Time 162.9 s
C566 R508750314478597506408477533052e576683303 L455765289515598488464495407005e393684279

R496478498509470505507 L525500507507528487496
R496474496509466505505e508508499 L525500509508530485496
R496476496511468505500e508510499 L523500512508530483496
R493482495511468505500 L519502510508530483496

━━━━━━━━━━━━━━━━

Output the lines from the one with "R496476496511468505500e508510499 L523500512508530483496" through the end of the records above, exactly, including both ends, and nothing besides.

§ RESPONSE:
R496476496511468505500e508510499 L523500512508530483496
R493482495511468505500 L519502510508530483496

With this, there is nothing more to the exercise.